Speaking during an Arabian Travel Market webinar on 1 June, Clark said that airlines need to assess their strategies around restoring capacity with regards to the mix of reactivating stored aircraft and taking delivery of new aircraft.
Clark says that airline planners are in uncharted waters with this dilemma.
“Part of the mix of the fleet assessment going forward is what is the affordability of new aeroplanes? What is the affordability of existing aeroplanes? For planners, we’ve never been there before.”
“A lot of the current fleet today is on debt, be it through operating leases, financial leases, all sorts of debt structures,” he says.
“The notion that you would simply ground them and say that’s okay is not [correct], because you have contractual obligations to the entity providing the debt or the operating lessors. And this is the real problem - that the fixed costs and the debt incurred to support the fixed costs is something that will not go away.”

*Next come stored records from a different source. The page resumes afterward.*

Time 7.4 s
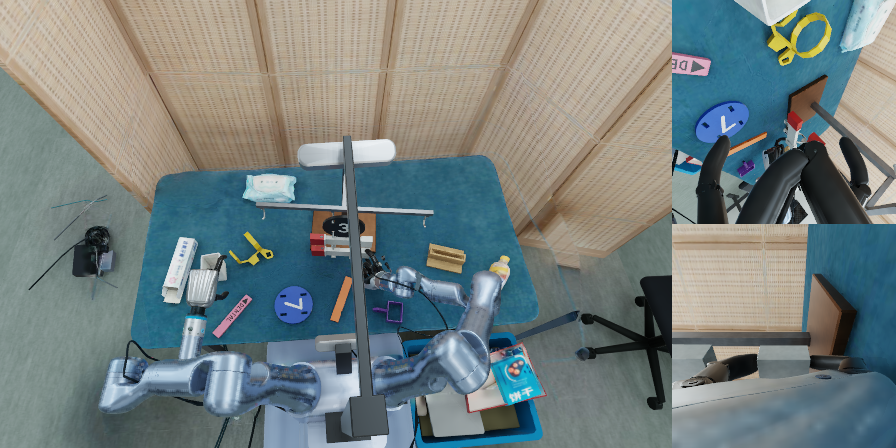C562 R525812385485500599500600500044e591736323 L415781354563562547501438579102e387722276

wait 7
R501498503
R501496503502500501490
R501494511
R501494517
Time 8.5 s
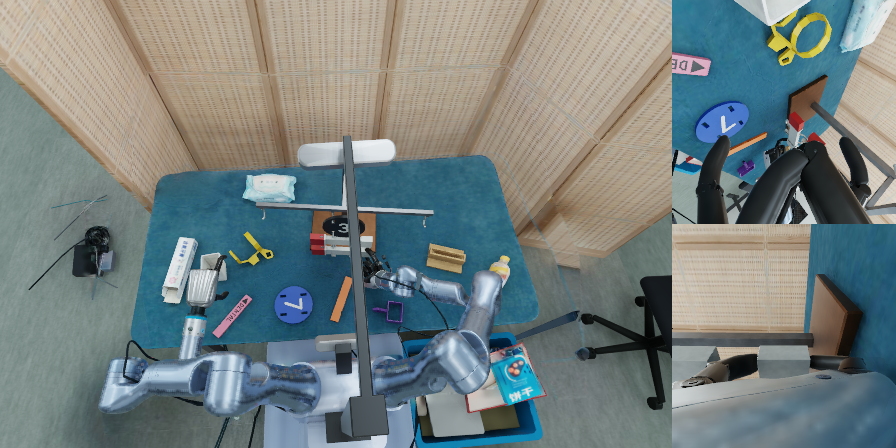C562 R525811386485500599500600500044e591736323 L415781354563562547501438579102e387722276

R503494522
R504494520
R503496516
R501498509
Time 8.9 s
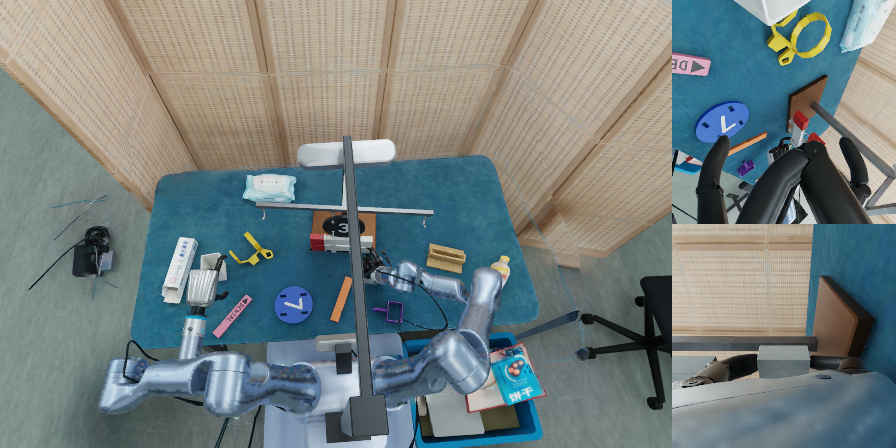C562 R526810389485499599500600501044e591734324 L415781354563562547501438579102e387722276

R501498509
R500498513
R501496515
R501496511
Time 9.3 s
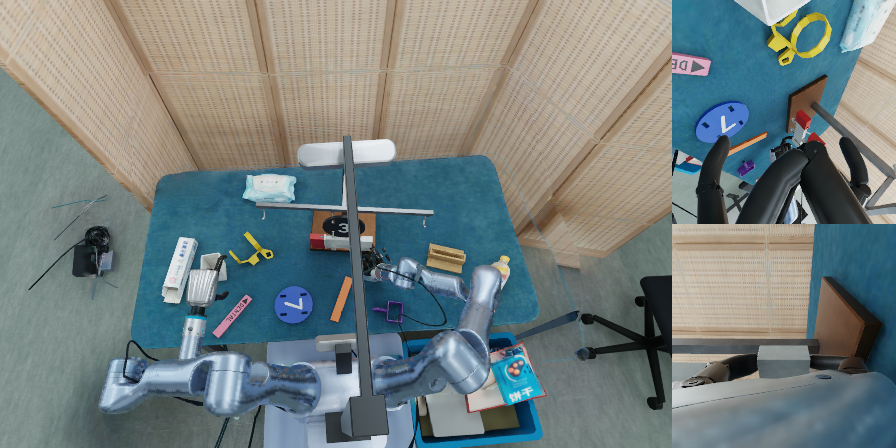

As airlines rethink their priorities amid a collapse in cash flow, the key one becomes “survival”, says Clark.
“I think the aerospace manufacturers are aware of this. They’re already seeing signs as future orders are pushed out or cancelled. Unfortunately, until we get income coming back into this business to the level it was, it’s anybody’s guess as to how each carrier is going to manage the short-, medium- and long-term,” he says.
“But I would suggest that we are nowhere near confident enough that the economics, cash flow and bottom line will put us in a good enough position to be able say yes we’ll buy 100 of this and 100 of that, etc. But again it’s short to medium term. Will it come good again in 2023-24? Probably.”